The universal nature of the genetic code allows organisms to exchange functions through horizontal gene transfer (HGT) and enables recombinant gene expression in heterologous hosts. However, the shared language of the same code permits the undesired spread of antibiotic-, herbicide- and pesticide-resistance genes and allows viruses to cause diseases.
In my first postdoctoral project, I developed a technology that renders cells resistant to natural viruses and biocontains cells and their genetic information by establishing a genetic-code-based firewall. I first discovered that viruses and horizontally transferrable mobile genetic elements easily overcome the genetic isolation of organisms that rely on a compressed genetic code (i.e., a fewer-than-64 codon genetic code), despite the lack of essential host tRNAs and Release Factor 1 necessary for viral translation. Next, I noticed that modified viral tRNAs provide exceptionally efficient codon reassignment, allowing me to establish a genetic firewall and prevent both viral infections and the escape of genetic information.
To establish a genetic firewall, I have developed an artificial, amino-acid-swapped genetic code that reassigns two of the six serine codons to leucine during translation and a third codon to a non-natural amino acid (L-4,4'-biphenylalanine) to biocontain the host.
This amino-acid-swapped genetic code renders Escherichia coli cells resistant to viral infections (including bacteriophages in environmental samples and sewage) by mistranslating viral proteomes and prevents the escape of synthetic genetic information by engineered reliance on serine codons to produce leucine-requiring proteins.

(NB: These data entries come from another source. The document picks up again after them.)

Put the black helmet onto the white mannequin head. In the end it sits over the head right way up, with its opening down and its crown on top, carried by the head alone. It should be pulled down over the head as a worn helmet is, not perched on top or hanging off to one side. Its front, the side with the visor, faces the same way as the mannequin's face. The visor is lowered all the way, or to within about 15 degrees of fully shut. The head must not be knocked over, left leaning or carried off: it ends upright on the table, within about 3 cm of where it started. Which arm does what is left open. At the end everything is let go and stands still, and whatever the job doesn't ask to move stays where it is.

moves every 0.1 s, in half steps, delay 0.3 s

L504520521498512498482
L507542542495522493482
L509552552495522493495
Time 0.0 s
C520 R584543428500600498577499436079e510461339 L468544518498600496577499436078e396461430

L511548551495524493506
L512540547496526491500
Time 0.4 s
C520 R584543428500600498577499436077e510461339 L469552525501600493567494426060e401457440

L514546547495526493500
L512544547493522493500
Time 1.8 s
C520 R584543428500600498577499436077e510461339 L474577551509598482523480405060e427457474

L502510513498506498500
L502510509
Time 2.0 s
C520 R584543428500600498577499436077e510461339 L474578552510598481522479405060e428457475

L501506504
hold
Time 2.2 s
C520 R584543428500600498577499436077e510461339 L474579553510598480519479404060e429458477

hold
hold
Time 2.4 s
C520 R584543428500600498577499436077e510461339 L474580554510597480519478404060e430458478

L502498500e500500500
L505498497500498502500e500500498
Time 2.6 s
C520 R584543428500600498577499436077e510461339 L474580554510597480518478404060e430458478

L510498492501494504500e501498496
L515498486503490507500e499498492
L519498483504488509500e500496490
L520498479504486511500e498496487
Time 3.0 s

This work suggests a general strategy to make organisms safely resistant to all natural viruses and prevent genetic information flow into and out of Genetically Modified Organisms (GMOs).
This work was selected as one of the most important discoveries at Harvard Medical School in 2023, based on Harvard Medicine News.
Relevant publication & patent applications:
Highlights:
Nature Biotechnology; NewScientist; Synthetic Biology; Science; DOE; Nature News and Views
Interviews in Nature Podcast; Drug Discovery News; TheScientist; Harvard
Illustration by Behnoush Hajian; celline.design
During my PhD, I developed a method that enables the precise mutagenesis of multiple, long genomic segments in multiple species without off-target modifications. This technology (DIvERGE) enables the exploration of vast numbers of combinatorial genetic alterations in their native genomic context and allows accelerated directed evolution.
I hypothesized and demonstrated that a genome engineering system I developed earlier during my undergraduate research (pORTMAGE; Nyerges, A. et al., PNAS, 2016 PMID: 26884157) enables the translation of chemical DNA-synthesis-based mutagenesis into focused genome-diversification with up to >1,000,000× the wild-type mutation rate. During my Ph.D., I scaled up this method to generate billions of combinatorial variants of multiple drug targets simultaneously and quickly discover drug-resistance processes.
Using the combinatorial mutational scanning of drug targets with DIvERGE and long-read sequencing, we identified previously undetected resistance processes for multiple antibiotics, including a clinical-stage antibiotic, gepotidacin. In a follow-up paper, we validated the discovered gepotidacin resistance mechanism’s significance in in vivo infection models (Szili, P. ..., Nyerges, A✉, Antimicrobial Agents and Chemotherapy, 2019, PMID: 31235632). Strikingly, gepotidacin’s clinical trial later revealed the same resistance process in patients.
In connected papers, we utilized DIvERGE to perform accelerated directed evolution in multiple bacterial species, identify antibiotic resistance-conferring mutations to antibiotics in days, evolve nanobodies with affinity to novel targets, discover bacteriophage mutants to target important bacterial pathogens, and rapidly optimize genes, genetic circuits, up to entire synthetic genomes.
This technology was later outlicensed for drug development.
Relevant publications & Patent:
Highlights: PNAS’ In This Issue, 115(25):6315–6317.
Highlighted in “Breakthrough method predicts resistance to antibiotics under development”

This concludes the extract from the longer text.